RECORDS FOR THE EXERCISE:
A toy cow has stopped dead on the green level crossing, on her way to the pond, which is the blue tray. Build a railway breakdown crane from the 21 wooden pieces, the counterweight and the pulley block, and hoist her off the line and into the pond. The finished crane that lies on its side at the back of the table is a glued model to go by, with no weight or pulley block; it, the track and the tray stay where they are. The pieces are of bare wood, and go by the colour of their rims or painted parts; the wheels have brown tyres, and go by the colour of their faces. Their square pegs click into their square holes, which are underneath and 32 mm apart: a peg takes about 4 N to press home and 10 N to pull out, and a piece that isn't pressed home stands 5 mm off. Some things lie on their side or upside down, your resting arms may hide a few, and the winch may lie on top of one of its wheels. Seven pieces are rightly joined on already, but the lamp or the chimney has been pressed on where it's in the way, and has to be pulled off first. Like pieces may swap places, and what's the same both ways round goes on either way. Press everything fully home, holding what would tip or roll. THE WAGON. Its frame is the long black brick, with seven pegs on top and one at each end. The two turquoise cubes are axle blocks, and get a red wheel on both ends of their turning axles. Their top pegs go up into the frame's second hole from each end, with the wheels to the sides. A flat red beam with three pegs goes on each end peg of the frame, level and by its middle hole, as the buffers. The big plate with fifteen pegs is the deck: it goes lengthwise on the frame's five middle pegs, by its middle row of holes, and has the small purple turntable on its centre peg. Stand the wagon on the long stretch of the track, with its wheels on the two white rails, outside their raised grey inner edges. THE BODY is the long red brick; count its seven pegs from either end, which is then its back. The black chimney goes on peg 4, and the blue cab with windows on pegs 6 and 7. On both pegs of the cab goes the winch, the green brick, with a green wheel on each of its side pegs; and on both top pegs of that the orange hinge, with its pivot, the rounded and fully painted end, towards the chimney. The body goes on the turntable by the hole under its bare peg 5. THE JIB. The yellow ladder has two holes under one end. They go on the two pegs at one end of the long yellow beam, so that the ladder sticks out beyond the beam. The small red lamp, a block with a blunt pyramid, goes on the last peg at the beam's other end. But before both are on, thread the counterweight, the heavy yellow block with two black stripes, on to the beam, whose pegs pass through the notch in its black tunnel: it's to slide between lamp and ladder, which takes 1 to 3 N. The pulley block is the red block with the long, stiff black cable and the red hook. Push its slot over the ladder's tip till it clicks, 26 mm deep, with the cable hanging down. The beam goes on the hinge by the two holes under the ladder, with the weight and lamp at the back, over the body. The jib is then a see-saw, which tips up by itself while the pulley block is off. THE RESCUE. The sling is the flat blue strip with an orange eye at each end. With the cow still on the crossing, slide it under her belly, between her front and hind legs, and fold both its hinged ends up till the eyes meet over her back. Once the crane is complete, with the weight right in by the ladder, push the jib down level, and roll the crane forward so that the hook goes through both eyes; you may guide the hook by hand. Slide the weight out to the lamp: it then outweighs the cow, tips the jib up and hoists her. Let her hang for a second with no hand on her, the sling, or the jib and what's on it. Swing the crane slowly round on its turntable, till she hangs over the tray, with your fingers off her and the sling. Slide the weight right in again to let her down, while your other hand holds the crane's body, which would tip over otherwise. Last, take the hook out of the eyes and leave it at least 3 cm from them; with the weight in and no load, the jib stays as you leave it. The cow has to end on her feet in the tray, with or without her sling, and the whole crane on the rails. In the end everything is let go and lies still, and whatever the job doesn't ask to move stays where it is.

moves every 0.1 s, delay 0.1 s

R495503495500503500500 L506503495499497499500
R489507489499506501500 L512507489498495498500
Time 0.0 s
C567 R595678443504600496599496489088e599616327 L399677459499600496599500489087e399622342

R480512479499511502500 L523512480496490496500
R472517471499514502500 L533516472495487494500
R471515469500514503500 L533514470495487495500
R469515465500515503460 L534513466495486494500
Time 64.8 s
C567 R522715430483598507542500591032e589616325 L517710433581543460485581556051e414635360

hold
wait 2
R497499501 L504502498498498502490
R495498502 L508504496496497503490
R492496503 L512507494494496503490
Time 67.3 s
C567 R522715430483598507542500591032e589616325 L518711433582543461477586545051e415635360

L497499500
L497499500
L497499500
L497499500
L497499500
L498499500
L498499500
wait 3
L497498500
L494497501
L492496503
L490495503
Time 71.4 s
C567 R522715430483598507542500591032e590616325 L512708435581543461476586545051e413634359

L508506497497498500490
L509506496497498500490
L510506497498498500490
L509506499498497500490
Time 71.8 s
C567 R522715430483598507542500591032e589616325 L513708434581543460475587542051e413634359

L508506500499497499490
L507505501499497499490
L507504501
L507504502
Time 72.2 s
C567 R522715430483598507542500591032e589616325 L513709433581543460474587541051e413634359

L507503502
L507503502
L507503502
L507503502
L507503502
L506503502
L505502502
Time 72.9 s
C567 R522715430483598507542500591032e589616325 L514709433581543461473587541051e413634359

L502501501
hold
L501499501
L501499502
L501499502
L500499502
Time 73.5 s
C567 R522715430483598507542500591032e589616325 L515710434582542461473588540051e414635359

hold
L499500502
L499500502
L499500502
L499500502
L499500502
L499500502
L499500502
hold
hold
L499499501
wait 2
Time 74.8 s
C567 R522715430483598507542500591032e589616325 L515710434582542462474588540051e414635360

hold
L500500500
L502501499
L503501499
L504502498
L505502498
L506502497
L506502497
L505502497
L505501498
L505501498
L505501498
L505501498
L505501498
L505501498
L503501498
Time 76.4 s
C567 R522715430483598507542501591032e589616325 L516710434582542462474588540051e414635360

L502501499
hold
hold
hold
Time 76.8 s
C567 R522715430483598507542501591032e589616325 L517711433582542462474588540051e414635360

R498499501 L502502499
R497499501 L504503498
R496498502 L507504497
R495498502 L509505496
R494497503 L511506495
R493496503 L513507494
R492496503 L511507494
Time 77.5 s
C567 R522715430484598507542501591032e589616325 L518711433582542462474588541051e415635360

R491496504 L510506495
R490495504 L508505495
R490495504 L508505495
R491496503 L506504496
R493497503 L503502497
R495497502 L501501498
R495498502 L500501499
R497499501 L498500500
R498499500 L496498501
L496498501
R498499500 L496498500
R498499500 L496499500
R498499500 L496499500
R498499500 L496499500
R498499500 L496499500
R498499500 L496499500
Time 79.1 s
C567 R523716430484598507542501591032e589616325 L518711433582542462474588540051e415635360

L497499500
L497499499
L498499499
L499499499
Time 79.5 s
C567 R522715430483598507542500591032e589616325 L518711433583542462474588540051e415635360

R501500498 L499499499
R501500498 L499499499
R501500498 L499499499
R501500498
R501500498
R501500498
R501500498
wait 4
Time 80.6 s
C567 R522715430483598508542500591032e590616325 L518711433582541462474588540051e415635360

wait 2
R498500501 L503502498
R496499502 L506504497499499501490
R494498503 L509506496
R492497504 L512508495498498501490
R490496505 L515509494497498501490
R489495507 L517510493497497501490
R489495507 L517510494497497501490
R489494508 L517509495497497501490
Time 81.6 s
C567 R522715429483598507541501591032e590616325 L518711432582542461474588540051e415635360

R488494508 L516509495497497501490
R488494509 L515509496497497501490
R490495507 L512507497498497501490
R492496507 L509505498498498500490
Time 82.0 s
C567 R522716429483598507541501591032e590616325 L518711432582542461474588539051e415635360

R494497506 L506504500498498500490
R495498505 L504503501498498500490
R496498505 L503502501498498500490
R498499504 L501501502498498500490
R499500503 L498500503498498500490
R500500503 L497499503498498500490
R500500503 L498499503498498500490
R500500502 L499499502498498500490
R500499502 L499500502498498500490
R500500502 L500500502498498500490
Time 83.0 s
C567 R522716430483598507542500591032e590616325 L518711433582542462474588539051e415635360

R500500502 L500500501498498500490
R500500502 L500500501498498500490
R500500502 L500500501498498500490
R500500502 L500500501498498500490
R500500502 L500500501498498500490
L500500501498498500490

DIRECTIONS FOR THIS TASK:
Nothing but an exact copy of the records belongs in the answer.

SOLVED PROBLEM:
A toy cow has stopped dead on the green level crossing, on her way to the pond, which is the blue tray. Build a railway breakdown crane from the 21 wooden pieces, the counterweight and the pulley block, and hoist her off the line and into the pond. The finished crane that lies on its side at the back of the table is a glued model to go by, with no weight or pulley block; it, the track and the tray stay where they are. The pieces are of bare wood, and go by the colour of their rims or painted parts; the wheels have brown tyres, and go by the colour of their faces. Their square pegs click into their square holes, which are underneath and 32 mm apart: a peg takes about 4 N to press home and 10 N to pull out, and a piece that isn't pressed home stands 5 mm off. Some things lie on their side or upside down, your resting arms may hide a few, and the winch may lie on top of one of its wheels. Seven pieces are rightly joined on already, but the lamp or the chimney has been pressed on where it's in the way, and has to be pulled off first. Like pieces may swap places, and what's the same both ways round goes on either way. Press everything fully home, holding what would tip or roll. THE WAGON. Its frame is the long black brick, with seven pegs on top and one at each end. The two turquoise cubes are axle blocks, and get a red wheel on both ends of their turning axles. Their top pegs go up into the frame's second hole from each end, with the wheels to the sides. A flat red beam with three pegs goes on each end peg of the frame, level and by its middle hole, as the buffers. The big plate with fifteen pegs is the deck: it goes lengthwise on the frame's five middle pegs, by its middle row of holes, and has the small purple turntable on its centre peg. Stand the wagon on the long stretch of the track, with its wheels on the two white rails, outside their raised grey inner edges. THE BODY is the long red brick; count its seven pegs from either end, which is then its back. The black chimney goes on peg 4, and the blue cab with windows on pegs 6 and 7. On both pegs of the cab goes the winch, the green brick, with a green wheel on each of its side pegs; and on both top pegs of that the orange hinge, with its pivot, the rounded and fully painted end, towards the chimney. The body goes on the turntable by the hole under its bare peg 5. THE JIB. The yellow ladder has two holes under one end. They go on the two pegs at one end of the long yellow beam, so that the ladder sticks out beyond the beam. The small red lamp, a block with a blunt pyramid, goes on the last peg at the beam's other end. But before both are on, thread the counterweight, the heavy yellow block with two black stripes, on to the beam, whose pegs pass through the notch in its black tunnel: it's to slide between lamp and ladder, which takes 1 to 3 N. The pulley block is the red block with the long, stiff black cable and the red hook. Push its slot over the ladder's tip till it clicks, 26 mm deep, with the cable hanging down. The beam goes on the hinge by the two holes under the ladder, with the weight and lamp at the back, over the body. The jib is then a see-saw, which tips up by itself while the pulley block is off. THE RESCUE. The sling is the flat blue strip with an orange eye at each end. With the cow still on the crossing, slide it under her belly, between her front and hind legs, and fold both its hinged ends up till the eyes meet over her back. Once the crane is complete, with the weight right in by the ladder, push the jib down level, and roll the crane forward so that the hook goes through both eyes; you may guide the hook by hand. Slide the weight out to the lamp: it then outweighs the cow, tips the jib up and hoists her. Let her hang for a second with no hand on her, the sling, or the jib and what's on it. Swing the crane slowly round on its turntable, till she hangs over the tray, with your fingers off her and the sling. Slide the weight right in again to let her down, while your other hand holds the crane's body, which would tip over otherwise. Last, take the hook out of the eyes and leave it at least 3 cm from them; with the weight in and no load, the jib stays as you leave it. The cow has to end on her feet in the tray, with or without her sling, and the whole crane on the rails. In the end everything is let go and lies still, and whatever the job doesn't ask to move stays where it is.

moves every 0.1 s, delay 0.1 s

R495503495500503500500 L506503495499497499500
R489507489499506501500 L512507489498495498500
Time 0.0 s
C567 R595678443504600496599496489088e599616327 L399677459499600496599500489087e399622342

R480512479499511502500 L523512480496490496500
R472517471499514502500 L533516472495487494500
R471515469500514503500 L533514470495487495500
R469515465500515503460 L534513466495486494500
Time 64.8 s
C567 R522715430483598507542500591032e589616325 L517710433581543460485581556051e414635360

hold
wait 2
R497499501 L504502498498498502490
R495498502 L508504496496497503490
R492496503 L512507494494496503490
Time 67.3 s
C567 R522715430483598507542500591032e589616325 L518711433582543461477586545051e415635360

L497499500
L497499500
L497499500
L497499500
L497499500
L498499500
L498499500
wait 3
L497498500
L494497501
L492496503
L490495503
Time 71.4 s
C567 R522715430483598507542500591032e590616325 L512708435581543461476586545051e413634359

L508506497497498500490
L509506496497498500490
L510506497498498500490
L509506499498497500490
Time 71.8 s
C567 R522715430483598507542500591032e589616325 L513708434581543460475587542051e413634359

L508506500499497499490
L507505501499497499490
L507504501
L507504502
Time 72.2 s
C567 R522715430483598507542500591032e589616325 L513709433581543460474587541051e413634359

L507503502
L507503502
L507503502
L507503502
L507503502
L506503502
L505502502
Time 72.9 s
C567 R522715430483598507542500591032e589616325 L514709433581543461473587541051e413634359

L502501501
hold
L501499501
L501499502
L501499502
L500499502
Time 73.5 s
C567 R522715430483598507542500591032e589616325 L515710434582542461473588540051e414635359

hold
L499500502
L499500502
L499500502
L499500502
L499500502
L499500502
L499500502
hold
hold
L499499501
wait 2
Time 74.8 s
C567 R522715430483598507542500591032e589616325 L515710434582542462474588540051e414635360

hold
L500500500
L502501499
L503501499
L504502498
L505502498
L506502497
L506502497
L505502497
L505501498
L505501498
L505501498
L505501498
L505501498
L505501498
L503501498
Time 76.4 s
C567 R522715430483598507542501591032e589616325 L516710434582542462474588540051e414635360

L502501499
hold
hold
hold
Time 76.8 s
C567 R522715430483598507542501591032e589616325 L517711433582542462474588540051e414635360

R498499501 L502502499
R497499501 L504503498
R496498502 L507504497
R495498502 L509505496
R494497503 L511506495
R493496503 L513507494
R492496503 L511507494
Time 77.5 s
C567 R522715430484598507542501591032e589616325 L518711433582542462474588541051e415635360

R491496504 L510506495
R490495504 L508505495
R490495504 L508505495
R491496503 L506504496
R493497503 L503502497
R495497502 L501501498
R495498502 L500501499
R497499501 L498500500
R498499500 L496498501
L496498501
R498499500 L496498500
R498499500 L496499500
R498499500 L496499500
R498499500 L496499500
R498499500 L496499500
R498499500 L496499500
Time 79.1 s
C567 R523716430484598507542501591032e589616325 L518711433582542462474588540051e415635360

L497499500
L497499499
L498499499
L499499499
Time 79.5 s
C567 R522715430483598507542500591032e589616325 L518711433583542462474588540051e415635360

R501500498 L499499499
R501500498 L499499499
R501500498 L499499499
R501500498
R501500498
R501500498
R501500498
wait 4
Time 80.6 s
C567 R522715430483598508542500591032e590616325 L518711433582541462474588540051e415635360

wait 2
R498500501 L503502498
R496499502 L506504497499499501490
R494498503 L509506496
R492497504 L512508495498498501490
R490496505 L515509494497498501490
R489495507 L517510493497497501490
R489495507 L517510494497497501490
R489494508 L517509495497497501490
Time 81.6 s
C567 R522715429483598507541501591032e590616325 L518711432582542461474588540051e415635360

R488494508 L516509495497497501490
R488494509 L515509496497497501490
R490495507 L512507497498497501490
R492496507 L509505498498498500490
Time 82.0 s
C567 R522716429483598507541501591032e590616325 L518711432582542461474588539051e415635360

R494497506 L506504500498498500490
R495498505 L504503501498498500490
R496498505 L503502501498498500490
R498499504 L501501502498498500490
R499500503 L498500503498498500490
R500500503 L497499503498498500490
R500500503 L498499503498498500490
R500500502 L499499502498498500490
R500499502 L499500502498498500490
R500500502 L500500502498498500490
Time 83.0 s
C567 R522716430483598507542500591032e590616325 L518711433582542462474588539051e415635360

R500500502 L500500501498498500490
R500500502 L500500501498498500490
R500500502 L500500501498498500490
R500500502 L500500501498498500490
R500500502 L500500501498498500490
L500500501498498500490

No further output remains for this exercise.